/University_SGCI_AUDIT_AICU_Continuos_improvement

Fishing Engineering Quality Improvement Dashboard: A Streamlit-based tool for analyzing and visualizing key performance indicators of Fishing Engineering education programs, integrating principles from AUDIT and AICU certifications to promote continuous academic improvement.

Primary LanguageJupyter NotebookMIT LicenseMIT

Fishing Engineering Quality Improvement Dashboard

Overview

This repository contains a Streamlit dashboard designed to analyze and visualize key performance indicators related to the quality of Fishing Engineering education programs. The analysis and visualization are based on simulated data reflecting real-world metrics that are critical for academic quality assurance and continuous improvement.

Context

AUDIT y AICU certifications

The dashboard integrates concepts from two prominent certification systems:

  • AUDIT: A quality assurance system for university management that emphasizes continuous improvement, focusing on areas such as teaching, research, and management processes.
  • AICU: Accreditation for Continuous Improvement, which is centered on meeting and exceeding educational standards, fostering an environment of self-assessment, and promoting sustainable enhancement of academic programs.

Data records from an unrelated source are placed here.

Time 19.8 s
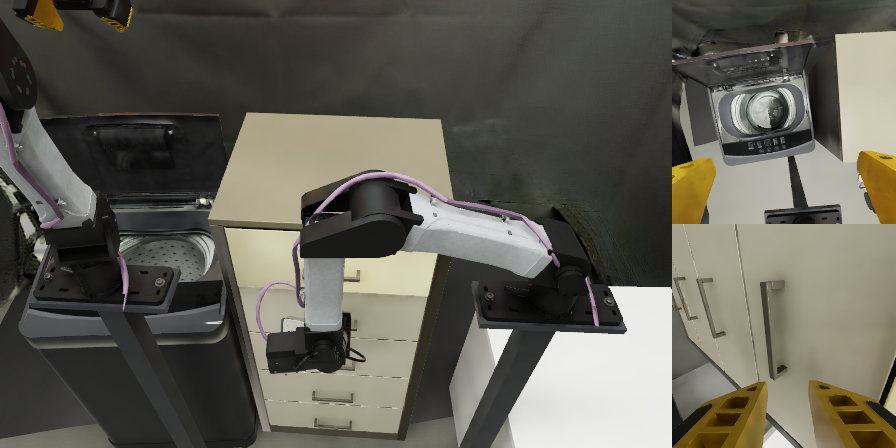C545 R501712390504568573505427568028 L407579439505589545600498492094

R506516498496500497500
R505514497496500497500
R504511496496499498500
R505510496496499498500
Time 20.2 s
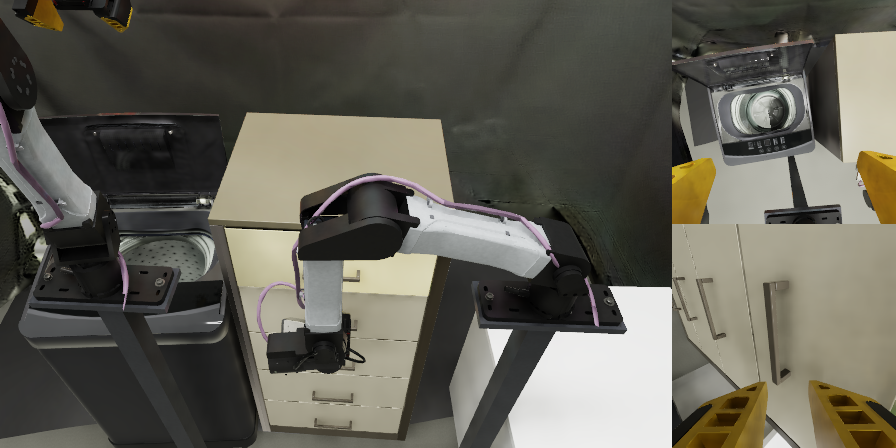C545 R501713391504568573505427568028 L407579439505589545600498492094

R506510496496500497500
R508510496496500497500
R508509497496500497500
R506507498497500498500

Both certification systems are crucial for maintaining high standards in university education, ensuring that institutions are not only compliant with regulatory requirements but also engaged in ongoing enhancement of their educational offerings.

Data Simulation

To demonstrate the functionality and benefits of the dashboard, we have generated simulated data using the Faker library. This data includes key performance indicators such as:

  • Graduation rate
  • Student satisfaction
  • Compliance rate
  • Audit score
  • Accreditation score
  • Employability
  • Technical skills
  • Soft skills
  • Fishing engineering competence

These indicators provide a comprehensive view of the academic quality and outcomes specific to Fishing Engineering programs.

Dashboard Features

Annual Average Scores Trends

The dashboard displays trends over the years for each key performance indicator, allowing users to see how metrics have evolved and identify areas for improvement.

Distribution of Scores

Visualizing the distribution of scores helps in understanding the variability and consistency of the key performance indicators across different years and institutions.

Compare Institutions

Users can select multiple institutions and compare their performance across different indicators. This feature is particularly useful for benchmarking and identifying best practices.

Getting Started

Prerequisites

Ensure you have the following installed:

  • Python 3.8 or higher
  • pip for managing Python packages

Installation

  1. Clone the repository:

    git clone https://github.com/your-username/fishing-engineering-dashboard.git
    cd fishing-engineering-dashboard
  2. Create and activate a virtual environment:

    python -m venv venv
    source venv/bin/activate  # On Windows use `venv\Scripts\activate`
  3. Install the required packages:

    pip install -r requirements.txt
  4. Generate the simulated data:

    python generate_fishing_data.py
  5. Run the Streamlit dashboard:

    streamlit run fishing_dashboard.py

Conclusion

This dashboard serves as a powerful tool for institutions offering Fishing Engineering programs to monitor and enhance their educational quality. By leveraging the principles of AUDIT and AICU certifications, the dashboard promotes a culture of continuous improvement and excellence in higher education.

Feel free to contribute to this project by submitting issues or pull requests. We welcome any feedback and suggestions for further enhancements.

License

This project is licensed under the MIT License - see the LICENSE file for details.